Im looking at the schematic right now and it seems that no matter if i use a 5v source, it will get regulated down by the 1702 Voltage regulator (down to 3.3v) unless im reading it wrong ,   

Good, I was assuming a close copy of the emontx v3.4 but just wanted confirmation to be sure we were on the same page.

Yes in normal operation the 5v from the USB power supply, FTDI, 9VAC or batteries all get regulated at 3.3v BUT the "5v" pin of the ICSP is connected to the 3.3v rail directly so MUST be powered with 3.3v if the RFM is fitted, so yes program before fitting rfm OR supply 3.3v to the ICSP header not 5v (either from your programmer if it can do 3.3v) or via a voltage divider or even by not connecting the 5v to the ICSP but to the FTDI to utilize the on-board regulator. Before the rfm is fitted it doesn't matter because the AVR can handle either voltage.

This is an excerpt from the emontx v3.4 schematic

Paul

I think there may be some confusion about the purpose of pin 2 on the ICSP header.  It's there to allow the programmer to determine what system voltage your target is running at so that it can use that same voltage when driving the SPI pins.  You should power your target via its normal power supply when programming.

because the AVR can handle either voltage.

But it can't handle a Vcc of 3.3V and SPI voltages at 5V, which is why the programmer needs to determine what voltage your system is running at before it does anything else.

My description here applies to the official Atmel AVRISP MarkII:  http://www.atmel.com/webdoc/avrispmkii/avrispmkii.intro_connecting.html

I've no knowledge of what other programmers do, but if they jam 5V down pin2 that sounds very dangerous (for all the reasons pb66 has highlighted above).  Generally you want to program these things after the board has come back from manufacturing and by then the programmer should be making no assumptions about what voltages are safe and what other devices are sitting on those rails and busses.

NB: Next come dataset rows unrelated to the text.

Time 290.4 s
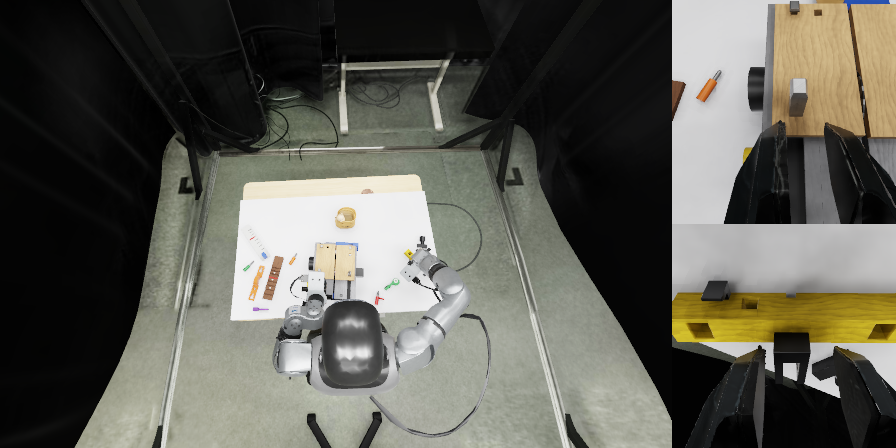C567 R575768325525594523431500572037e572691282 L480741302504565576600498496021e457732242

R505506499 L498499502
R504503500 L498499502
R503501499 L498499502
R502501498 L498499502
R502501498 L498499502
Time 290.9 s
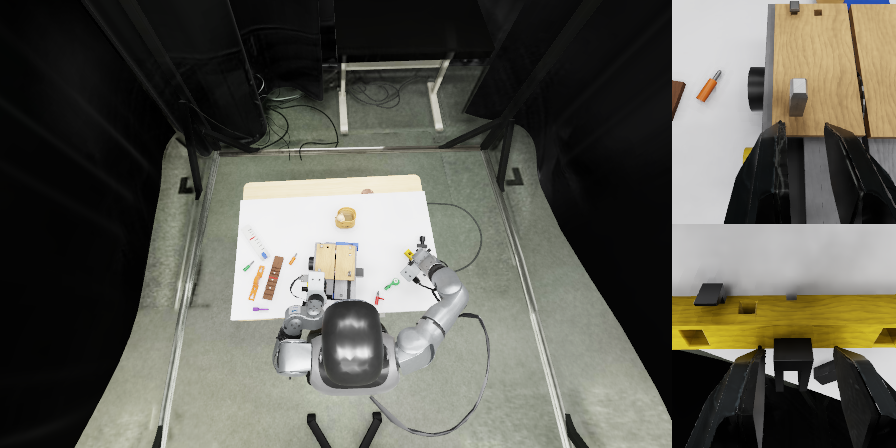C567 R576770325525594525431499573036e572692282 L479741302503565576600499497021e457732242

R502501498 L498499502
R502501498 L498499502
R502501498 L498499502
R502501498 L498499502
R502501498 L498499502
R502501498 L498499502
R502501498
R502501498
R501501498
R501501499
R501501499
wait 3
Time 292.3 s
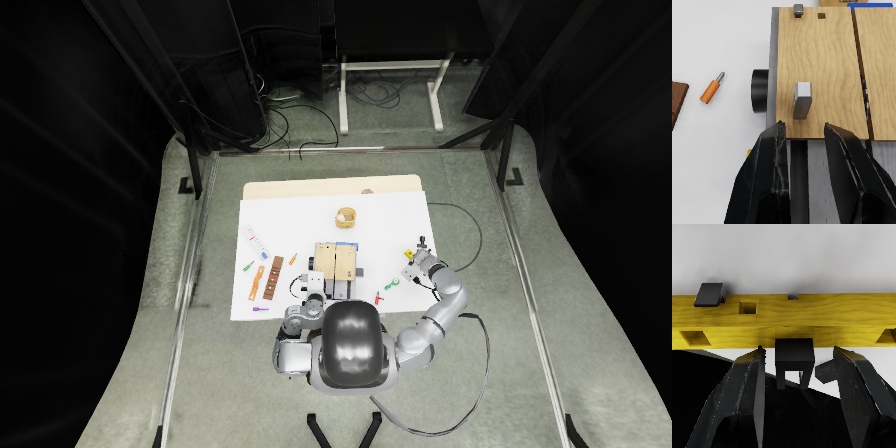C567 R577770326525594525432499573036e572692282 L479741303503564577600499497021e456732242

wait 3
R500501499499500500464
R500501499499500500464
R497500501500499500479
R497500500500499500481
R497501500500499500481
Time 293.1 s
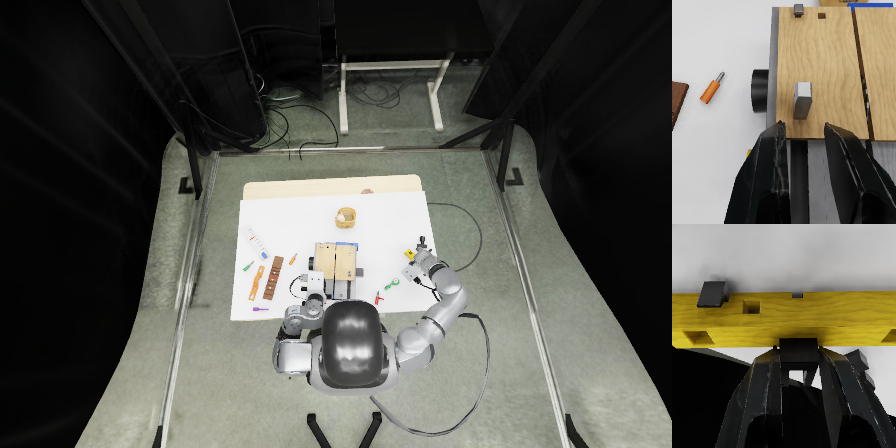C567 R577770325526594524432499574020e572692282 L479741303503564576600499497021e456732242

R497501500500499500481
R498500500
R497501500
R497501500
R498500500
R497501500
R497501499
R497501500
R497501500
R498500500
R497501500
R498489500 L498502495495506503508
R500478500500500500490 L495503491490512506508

I wasn't aware ISCP programmers didn't provide power, An accumulation of facts such as the "+5" label on pin2 of the ISCP that is shown as tied to 3.3v, the "Note: the RFM12Pi is a 3.3V only therefore it should not be powered by a 5V ISP programmer." comment in the wiki  led me to believe the ICSP did (or at least could) power the board especially as I understood the bootloader is installed during manufacture.

Since I have only ever used Arduino as AVR ISP or the RPi GPIO for this purpose I've always provided the correct voltages via the ICSP header including power.

@Gzero - in light of the above it's either safer to stick with programing before fitting the rfm or you will need to check your own programmer, a short search reveals some programmers only work at 5v, some provide power and some require power!

@dBC -  this seems like another very good reason to stick to using the FTDI and leaving the ICSP well alone!

To coin a phrase of Robert's "that's the nice thing about standards, there are so many to choose from!"

Paul

AVR910  (http://www.atmel.com/images/doc0943.pdf)   permits both, but Atmel's own programmer takes the safe option of insisting the target be self-powered, and then sensing that voltage to drive the SPI pins at the correct voltage.